Mrs. Mindcrime and I are reaching the end of our cell phone contracts. My Droid Razr MAXX is running frustratingly slowly and I’ve started shopping around for what my next phone will be. We pay for three phones on our account – I pay for my Parents non-smart phone. I figure that they fed me for 18 years, so it’s the least I can do. However, even they have started hinting that they want one of those new-fancy-pants phones that they see everyone else has. (Again, not a problem – health insurance for children is expensive and they kept me covered into my 20s…).
When I started looking around there seems to be a new set of pricing schemes that are “contract free” and would allow me to upgrade now instead of waiting out the final two months with my pokey phone. Examples of these new schemes would be Verizon’s Edge plan and AT+T’s no-contract option. T- Mobile also has similar schemes, but their coverage is not very good where I live so I instead focused upon the two larger carriers.
What these new plans do (for the most part) is separate the cost of the phone from the cost of the contract. So to do an apples-to-apples comparison I went to the local stores and got bids on contracts for 3 Phones. For the purposes of my study I used the Apple iPhone 5s as the phone all three of us would get because it is available on all carriers. It is also expensive enough to demonstrate the full amount of subsidization that exists on a 2-year contract. I won’t actually be getting an iPhone – or any Apple device, ever. So I also chose to ignore the fact that while Apple phones are eligible for the 2-year contract pricing or the 2-year installment plan, they will not let you buy the phone outright.
Let’s look at how I calculated the costs of the phone into my analysis:
iPhone 5s is a $650 phone, which you can get for $199 on 2-year contract OR pay an installment plan of $27.08/mo. (Verizon calculates the cost at $27.15/mo for 23.9 mos and AT+T charges $32.50 for 20 mos…both add up to $650.) Since the phone cost is net-net over 24months I simply calculated it at $27.08/mo in both scenarios to get an apples-to-apples comparison. (Pun woefully intended.)
We are not heavy data users and I don’t think my dad is going to be downloading movies…so I used 4GB as my data pool in all cases. I also added in $13/mo in taxes and fees across all plans.
There is one big caveat here. Both AT+T and Verizon decrease their line access fees by $10 per device when you step up to a 10GB data plan, which is $30 more expensive than a 4GB plan. If you have 2 phones/devices this is not enough to justify the cost, at 3 devices (me) it is free data, at 4+ devices it is cheaper to get a plan with 10GB of data instead of my frugal 4GB.
Here is my final analysis in a chart:
|AT+T – 2 Year||AT+T No Contract||Verizon 2-year||Verizon Edge|
|2 Year Total||$5,472.00||$5,742.00||$5,544.00||$6,174.00|
|Actual Monthly||$ 228.00||$ 239.25||$ 231.00||$ 257.25|
And here are my general conclusions:
- Over two years or on a monthly basis the 2-year contract plans are cheaper. Which makes some sense since there is less ‘risk’ to the carrier. They know that they have you for the next two years.

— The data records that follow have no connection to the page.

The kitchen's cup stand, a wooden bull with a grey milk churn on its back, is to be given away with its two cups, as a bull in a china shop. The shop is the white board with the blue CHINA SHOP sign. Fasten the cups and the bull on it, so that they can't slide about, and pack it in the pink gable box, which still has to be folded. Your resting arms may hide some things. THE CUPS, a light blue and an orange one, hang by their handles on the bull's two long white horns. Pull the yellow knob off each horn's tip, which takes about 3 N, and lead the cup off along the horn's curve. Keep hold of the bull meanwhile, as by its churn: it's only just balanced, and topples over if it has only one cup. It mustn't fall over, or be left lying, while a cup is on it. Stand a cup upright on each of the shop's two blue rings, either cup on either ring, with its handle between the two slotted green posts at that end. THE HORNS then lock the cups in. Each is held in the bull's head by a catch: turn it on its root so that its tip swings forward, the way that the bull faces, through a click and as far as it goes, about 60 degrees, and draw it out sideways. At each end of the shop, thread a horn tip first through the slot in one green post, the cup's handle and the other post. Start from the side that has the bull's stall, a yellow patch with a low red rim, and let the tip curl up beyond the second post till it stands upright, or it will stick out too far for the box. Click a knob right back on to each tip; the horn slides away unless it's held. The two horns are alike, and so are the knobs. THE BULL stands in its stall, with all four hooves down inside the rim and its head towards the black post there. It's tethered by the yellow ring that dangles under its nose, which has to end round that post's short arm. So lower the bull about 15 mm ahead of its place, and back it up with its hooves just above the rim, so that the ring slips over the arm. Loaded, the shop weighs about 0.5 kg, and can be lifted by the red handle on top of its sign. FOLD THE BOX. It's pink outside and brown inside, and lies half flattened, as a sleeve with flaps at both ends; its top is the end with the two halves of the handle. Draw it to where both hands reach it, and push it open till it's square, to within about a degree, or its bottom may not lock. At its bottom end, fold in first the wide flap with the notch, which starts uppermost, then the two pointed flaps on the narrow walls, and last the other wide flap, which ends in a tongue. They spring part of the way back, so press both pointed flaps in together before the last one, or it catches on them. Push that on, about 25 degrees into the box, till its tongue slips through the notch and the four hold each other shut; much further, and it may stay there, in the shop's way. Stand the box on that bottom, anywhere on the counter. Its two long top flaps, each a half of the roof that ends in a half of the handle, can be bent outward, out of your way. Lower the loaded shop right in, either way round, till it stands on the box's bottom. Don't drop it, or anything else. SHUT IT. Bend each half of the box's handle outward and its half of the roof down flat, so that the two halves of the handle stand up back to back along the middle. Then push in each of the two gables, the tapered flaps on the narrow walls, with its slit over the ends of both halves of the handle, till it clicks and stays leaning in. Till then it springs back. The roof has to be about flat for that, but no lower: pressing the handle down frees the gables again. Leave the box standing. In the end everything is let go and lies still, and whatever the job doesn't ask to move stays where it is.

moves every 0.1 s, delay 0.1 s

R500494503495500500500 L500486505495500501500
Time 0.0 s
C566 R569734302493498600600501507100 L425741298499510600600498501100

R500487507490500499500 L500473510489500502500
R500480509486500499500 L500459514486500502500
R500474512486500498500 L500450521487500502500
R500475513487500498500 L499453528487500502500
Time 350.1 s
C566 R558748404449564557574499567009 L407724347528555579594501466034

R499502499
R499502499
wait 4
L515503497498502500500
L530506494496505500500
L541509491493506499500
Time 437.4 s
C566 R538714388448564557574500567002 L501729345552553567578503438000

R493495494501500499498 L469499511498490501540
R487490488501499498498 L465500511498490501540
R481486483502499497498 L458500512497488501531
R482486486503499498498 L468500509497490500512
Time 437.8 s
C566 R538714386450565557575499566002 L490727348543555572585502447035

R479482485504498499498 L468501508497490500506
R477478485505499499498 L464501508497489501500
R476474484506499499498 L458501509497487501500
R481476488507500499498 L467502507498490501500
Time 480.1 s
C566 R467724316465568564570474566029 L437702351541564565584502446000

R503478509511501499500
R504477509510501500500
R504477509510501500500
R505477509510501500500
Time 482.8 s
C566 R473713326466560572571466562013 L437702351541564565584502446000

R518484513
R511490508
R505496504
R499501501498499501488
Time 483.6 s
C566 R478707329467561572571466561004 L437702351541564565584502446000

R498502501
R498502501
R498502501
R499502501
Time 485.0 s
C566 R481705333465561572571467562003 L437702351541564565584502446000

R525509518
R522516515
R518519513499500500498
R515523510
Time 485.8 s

- If you are data hungry and have three or more devices on your plan, then the new plans might be a good deal.
- The premium for being able to “upgrade your phone early” (beyond the cost of the new phone) is about $11.25/month on AT+T and about $26.25 on Verizon.
- Verizon’s Edge plan does not fully discount the cost of the phone subsidy from their ‘no-contract-ish’ Edge Plan. Also, I discovered in the store that they only discount the access fee for the duration of time that you are making payments on the phone. (The financing does not include a fee nor interest, but that is an important detail if you are like me and pay off debts early to eliminate monthly bills.)
- The cost of the flexibility given to the consumer with these new plans is about $260 over two years on AT+T or $630 on Verizon.
Final answer: For most middle-class people (especially us DINKs) the differences between these plans are barely worth the time that you spend crunching the numbers or for that matter reading this blog. So go do whatever the heck you want and get on with your day.